ReAct: Synergizing Reasoning and Acting in Language Models (Yao et al., 2022)

Interleave chain-of-thought reasoning with tool-use actions in a single generation loop — the model reasons about what to do, takes an action, observes the result, reasons again — enabling LLMs to complete tasks requiring external information retrieval.

Citation: Yao, S., Zhao, J., Yu, D., Du, N., Shafran, I., Narasimhan, K., & Cao, Y. (2022). ReAct: Synergizing Reasoning and Acting in Language Models. ICLR 2023.

One sentence: Interleave chain-of-thought reasoning with tool-use actions in a single generation loop — the model reasons about what to do, takes an action, observes the result, reasons again — enabling LLMs to complete tasks requiring external information retrieval.


What Problem It Solved

Chain-of-thought reasoning is purely internal. The model can only use information in its context and weights. This fails for tasks requiring up-to-date information, multi-step lookups, or external computation.

Separately, "acting" approaches (letting models call APIs) had no reasoning trace.

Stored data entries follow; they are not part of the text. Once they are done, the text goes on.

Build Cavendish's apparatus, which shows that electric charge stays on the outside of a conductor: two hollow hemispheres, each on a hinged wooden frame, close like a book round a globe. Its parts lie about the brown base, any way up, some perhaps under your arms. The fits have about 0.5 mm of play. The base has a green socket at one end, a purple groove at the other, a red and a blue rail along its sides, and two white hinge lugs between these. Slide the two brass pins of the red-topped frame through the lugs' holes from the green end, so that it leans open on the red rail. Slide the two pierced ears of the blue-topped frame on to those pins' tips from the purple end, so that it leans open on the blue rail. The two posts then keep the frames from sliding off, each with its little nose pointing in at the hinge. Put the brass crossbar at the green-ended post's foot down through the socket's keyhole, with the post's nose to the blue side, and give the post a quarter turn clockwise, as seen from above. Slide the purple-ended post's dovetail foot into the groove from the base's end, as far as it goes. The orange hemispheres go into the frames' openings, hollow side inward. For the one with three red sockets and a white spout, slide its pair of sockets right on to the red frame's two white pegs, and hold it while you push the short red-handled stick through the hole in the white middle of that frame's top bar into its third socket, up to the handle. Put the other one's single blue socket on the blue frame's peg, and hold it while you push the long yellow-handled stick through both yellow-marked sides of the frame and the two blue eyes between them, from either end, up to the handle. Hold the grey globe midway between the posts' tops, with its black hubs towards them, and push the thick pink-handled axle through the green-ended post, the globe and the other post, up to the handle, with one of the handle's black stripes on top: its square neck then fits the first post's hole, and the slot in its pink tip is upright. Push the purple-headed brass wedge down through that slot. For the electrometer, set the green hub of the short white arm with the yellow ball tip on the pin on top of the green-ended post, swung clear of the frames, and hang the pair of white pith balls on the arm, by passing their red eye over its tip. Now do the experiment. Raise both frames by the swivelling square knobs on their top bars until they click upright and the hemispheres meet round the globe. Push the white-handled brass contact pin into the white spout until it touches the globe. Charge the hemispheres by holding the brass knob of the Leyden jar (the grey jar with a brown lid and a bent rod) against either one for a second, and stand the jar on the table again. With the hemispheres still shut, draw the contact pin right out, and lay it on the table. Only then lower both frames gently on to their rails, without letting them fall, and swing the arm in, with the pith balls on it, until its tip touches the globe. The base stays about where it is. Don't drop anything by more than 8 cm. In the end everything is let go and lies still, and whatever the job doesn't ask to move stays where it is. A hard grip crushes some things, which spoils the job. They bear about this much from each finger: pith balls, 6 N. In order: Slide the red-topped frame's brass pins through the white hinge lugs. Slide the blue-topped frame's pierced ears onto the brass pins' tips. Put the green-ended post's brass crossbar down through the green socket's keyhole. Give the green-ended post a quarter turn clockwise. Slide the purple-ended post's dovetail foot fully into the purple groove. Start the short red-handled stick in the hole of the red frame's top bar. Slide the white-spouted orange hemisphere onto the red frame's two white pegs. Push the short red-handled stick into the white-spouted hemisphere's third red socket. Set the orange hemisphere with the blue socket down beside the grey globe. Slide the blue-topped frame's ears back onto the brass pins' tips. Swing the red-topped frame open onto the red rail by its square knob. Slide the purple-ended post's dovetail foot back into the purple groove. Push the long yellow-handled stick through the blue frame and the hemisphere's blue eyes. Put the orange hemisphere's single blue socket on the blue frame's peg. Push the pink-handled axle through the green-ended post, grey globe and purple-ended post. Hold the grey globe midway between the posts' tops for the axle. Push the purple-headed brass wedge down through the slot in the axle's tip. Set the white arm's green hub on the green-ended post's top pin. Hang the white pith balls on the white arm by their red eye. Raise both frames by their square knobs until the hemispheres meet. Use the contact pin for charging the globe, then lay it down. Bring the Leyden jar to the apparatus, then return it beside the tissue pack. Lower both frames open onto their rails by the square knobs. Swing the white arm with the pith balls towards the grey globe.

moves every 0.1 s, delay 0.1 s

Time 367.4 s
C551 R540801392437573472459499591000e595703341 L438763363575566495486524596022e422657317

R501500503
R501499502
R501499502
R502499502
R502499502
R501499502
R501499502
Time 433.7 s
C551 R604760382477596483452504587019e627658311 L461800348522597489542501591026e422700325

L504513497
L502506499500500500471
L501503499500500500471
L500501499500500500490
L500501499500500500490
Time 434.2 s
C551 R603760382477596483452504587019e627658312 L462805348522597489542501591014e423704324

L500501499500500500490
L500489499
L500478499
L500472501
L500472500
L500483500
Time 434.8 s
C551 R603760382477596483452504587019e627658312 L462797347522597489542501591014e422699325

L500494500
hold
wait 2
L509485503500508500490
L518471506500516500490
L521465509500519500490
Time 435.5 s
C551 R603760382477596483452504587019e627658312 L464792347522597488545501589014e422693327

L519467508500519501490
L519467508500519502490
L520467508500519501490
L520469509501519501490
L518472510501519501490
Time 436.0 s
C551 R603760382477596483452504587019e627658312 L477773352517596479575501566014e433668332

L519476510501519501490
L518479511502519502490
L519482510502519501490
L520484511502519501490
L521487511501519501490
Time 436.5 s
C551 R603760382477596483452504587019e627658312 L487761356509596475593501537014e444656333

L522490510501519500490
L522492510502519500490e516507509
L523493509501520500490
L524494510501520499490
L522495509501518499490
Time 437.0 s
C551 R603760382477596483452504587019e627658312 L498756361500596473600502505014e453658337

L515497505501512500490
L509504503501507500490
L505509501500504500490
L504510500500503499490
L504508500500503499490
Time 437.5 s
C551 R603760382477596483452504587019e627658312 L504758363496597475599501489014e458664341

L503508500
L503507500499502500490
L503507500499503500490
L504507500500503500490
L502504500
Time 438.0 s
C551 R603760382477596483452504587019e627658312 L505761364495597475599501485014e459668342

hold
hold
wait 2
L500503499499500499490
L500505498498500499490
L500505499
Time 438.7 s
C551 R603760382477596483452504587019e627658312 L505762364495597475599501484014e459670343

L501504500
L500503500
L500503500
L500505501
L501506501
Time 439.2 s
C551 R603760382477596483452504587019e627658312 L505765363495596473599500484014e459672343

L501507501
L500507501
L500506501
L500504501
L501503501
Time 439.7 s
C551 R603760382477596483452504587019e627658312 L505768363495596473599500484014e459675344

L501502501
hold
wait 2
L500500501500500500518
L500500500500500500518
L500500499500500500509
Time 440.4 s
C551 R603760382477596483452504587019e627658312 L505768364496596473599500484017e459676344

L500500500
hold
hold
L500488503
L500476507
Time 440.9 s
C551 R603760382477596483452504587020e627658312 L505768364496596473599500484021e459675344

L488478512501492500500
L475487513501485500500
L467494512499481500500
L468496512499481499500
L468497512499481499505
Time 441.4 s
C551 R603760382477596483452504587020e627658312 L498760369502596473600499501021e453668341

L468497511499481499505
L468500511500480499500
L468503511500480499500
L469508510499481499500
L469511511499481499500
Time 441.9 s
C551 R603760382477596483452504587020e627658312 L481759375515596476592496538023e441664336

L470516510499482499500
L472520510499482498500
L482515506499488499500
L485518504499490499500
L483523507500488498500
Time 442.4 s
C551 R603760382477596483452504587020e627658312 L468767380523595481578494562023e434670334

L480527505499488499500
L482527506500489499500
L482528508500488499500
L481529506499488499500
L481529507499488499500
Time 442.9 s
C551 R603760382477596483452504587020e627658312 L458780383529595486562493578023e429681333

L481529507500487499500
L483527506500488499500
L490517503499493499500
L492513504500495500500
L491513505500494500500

The model would blindly call tools without deliberation, making it hard to understand or debug.

ReAct combines reasoning and acting: the model produces a trajectory of (Thought → Action → Observation) triplets, grounding its reasoning in real retrieved information.


Core Pattern — Thought/Action/Observation Loop

Thought: I need to find who directed The Godfather to answer this question.
Action: Search[The Godfather director]
Observation: The Godfather was directed by Francis Ford Coppola.

Thought: Now I know the director. The question asks about his other films.
Action: Search[Francis Ford Coppola filmography]
Observation: Apocalypse Now (1979), The Conversation (1974), ...

Thought: I have enough information to answer.
Action: Finish[Francis Ford Coppola directed The Godfather. His other notable films include Apocalypse Now and The Conversation.]

The model generates Thoughts and Actions in natural language. A harness intercepts Action tokens, executes the tool, and appends the Observation to the context. The loop continues until the model generates Finish.


Key Contributions

1. Interleaved Reasoning + Acting

The critical insight: reasoning and acting should not be separated. Thoughts let the model plan its next action and interpret observations. Actions ground reasoning in external reality.

Without thoughts: the model blindly calls tools and can get lost. Without actions: the model hallucinates facts (pure CoT on factual QA). With both: the model can recover from errors, revise plans, and produce interpretable trajectories.

2. Human-Interpretable Trajectories

Every step of reasoning is visible. When a ReAct agent fails, you can read the thought chain and see exactly where it went wrong. Unlike black-box tool-use approaches.

3. Outperforms Pure CoT and Pure Acting

On HotpotQA (multi-hop fact retrieval) and FEVER (fact verification):

  • Pure CoT: confabulates facts not in context
  • Pure acting: makes poor decisions without intermediate reasoning
  • ReAct: outperforms both, and is more robust to errors

4. Error Recovery via Reasoning

When a search returns unexpected results, the model can reason about why and try a different query:

Observation: No results found for "Coppola 1974 films".
Thought: The search query was too specific. Let me search more broadly.
Action: Search[Francis Ford Coppola]

Impact

  • ReAct is the foundational pattern for virtually every LLM agent loop: LangChain AgentExecutor, LangGraph ReAct nodes, OpenAI function-calling agents
  • Defined the vocabulary (Thought/Action/Observation) that agent frameworks use
  • Extended in: Reflexion (2023) — agent reflects on failed trajectories and retries; Plan-and-Execute — plan first, then act; AutoGPT/BabyAGI — autonomous long-horizon agents
  • Claude Code, GitHub Copilot Workspace, and Devin all implement variants of this pattern

Limitations

  • Context grows with each step — long tasks fill the context window with observation text
  • Prompt sensitivity — the few-shot examples must closely match the task domain to elicit the right format
  • Hallucinated thoughts — the model can reason incorrectly between observations, compounding errors
  • No learning from failures — each trajectory starts fresh; no episodic memory across runs

Key Facts

  • Published October 2022 (arXiv); ICLR 2023; 7 authors, Princeton + Google Research
  • Tools in the paper: Wikipedia Search API and Lookup for QA tasks
  • Pattern: alternating Thought (reasoning) → Action (tool call) → Observation (result)
  • Every major agent framework implements ReAct: LangChain, LangGraph, AutoGen, CrewAI
  • Extended by Reflexion (2023): agent generates verbal reflection on failed trajectories
  • Claude Code's agentic loop is a ReAct variant (Thought → tool call → observation)

Connections

papers/key-papers · papers/chain-of-thought · agents/practical-agent-design · agents/langgraph · protocols/tool-design · prompting/techniques

Open Questions

  • What claims in this paper have since been challenged or superseded by follow-up work?
  • What did later research reveal about the limitations of this approach?